Life motto you swear by: “Bolo tara rara!”
~ Daler Mehndi

The Indecisive Indian

Your inconsistent, grumpy captain might be a darling among cricketers and fans alike, but you, dear Mumbai Indians fan, are more of an acquired taste. Like Himesh Reshammiya, no one is sure whether they love you or hate you. Are you a diehard fan or a bandwagoner? A Mumbaikar or an Indian? In it to win it, or just missing Sachin? You refuse to be boxed in by such restrictive binaries. For you, life is all about finding yourself through the journey, not the destination, much like your team, which mysteriously meanders its way to the top of the table.

Life motto you swear by: “To Sachin, the man we all want to be.”
~ Andrew Symonds

The Knights in Shiny Armour  

Like most SRK junkies, Kolkata Knight Riders have zero chill. After all, being chill won’t get you any trophies, or a victory against Mumbai Indians. But you know something that others don’t: Success requires a little perseverance and a lot of high-profile endorsements. You believe in the power of building your brand; songs that double up as a war cry are your #bae. You are the Bappi Lahiris of the IPL and when not bedazzling everyone with the gold on your uniform, your hobbies are pushing around people at Eden Gardens and doing cartwheels.

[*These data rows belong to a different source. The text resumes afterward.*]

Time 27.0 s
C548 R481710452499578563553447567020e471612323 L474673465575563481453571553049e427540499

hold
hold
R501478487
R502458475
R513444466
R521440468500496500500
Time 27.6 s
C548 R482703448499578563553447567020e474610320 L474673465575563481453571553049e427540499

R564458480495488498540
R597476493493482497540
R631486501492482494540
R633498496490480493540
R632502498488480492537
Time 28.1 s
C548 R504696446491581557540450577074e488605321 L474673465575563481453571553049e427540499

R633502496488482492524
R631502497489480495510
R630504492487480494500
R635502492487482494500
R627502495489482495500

Life motto you swear by: “Destiny plays a part… no one can teach us either how to find it or how to chase it.”
~ Shah Rukh Khan

Anyone can celebrate a victory, but it takes a true Kings XI Punjab fan to celebrate a crushing, embarrassing defeat. Let’s face it: You don’t care about winning or losing.

The Royal Pain

A Rajasthan Royal to the bone, you live and die by Wu-Tang’s Law of the Jungle: Cash Rules Everything Around Me. You got the most expensive player in the auction, but the only time he’s been explosive in the last year is the street fight in Bristol. You have to spend money to make money, and just like your godfather Lalit Modi, you’re all about that #EntrepreneurLyf. This philosophy is the reason you got caught up in a pyramid scheme, trying to sell organic hemp protein powder to all your friends. You’ve invested in a lot of young blood but many have turned out to be Rahul Gandhi. Now you’re stuck with a bunch of overpriced, potty-flavoured snake oil – but you’re not worried. According to your tax forms, that’s just the cost of doing business.

Life motto you swear by: “They kick you when you’re down, but they want to kick it when you’re up.”
~ DJ Khaled

The Chuggin’ Challenger

If the Royal Challengers are your favourite team, you’re either from Bangalore or you have a drinking problem. Probably both. While the breweries in your city may not be very accomodating of your beer choices, the highlight of your day is sitting at home and chugging a Kingfisher or six because you just lost your job at Flipkart. You vehemently believe in the power of Anushka Sharma’s birthday and wonder why it can’t be celebrated more than once every year. Luckily for you, your team will help you achieve your one true goal of fatal liver damage by disappointing you at every turn.

Life motto you swear by: “First you get a swimming pool full of liquor, then you dive in it.”
~ Vijay Mallya

The Despondent Daredevil

You are a Daredevil, because you dare to dream. You dare to believe horoscopes when they tell you – every day – that better times are just around the corner. You’re the kind of person who likes blaming your bad circumstances on everything but yourself, and you are firm in your conviction that you’ve gotten the short end of the wicket. If only yelling “Tu jaanta nahi mera baap kaun hai” would help you in the field as much as it does in life. It’s a good thing, then, that you’ve got your rose-tinted glasses to keep you sane.

Life motto you swear by: “Sabne chitting kiya hai.”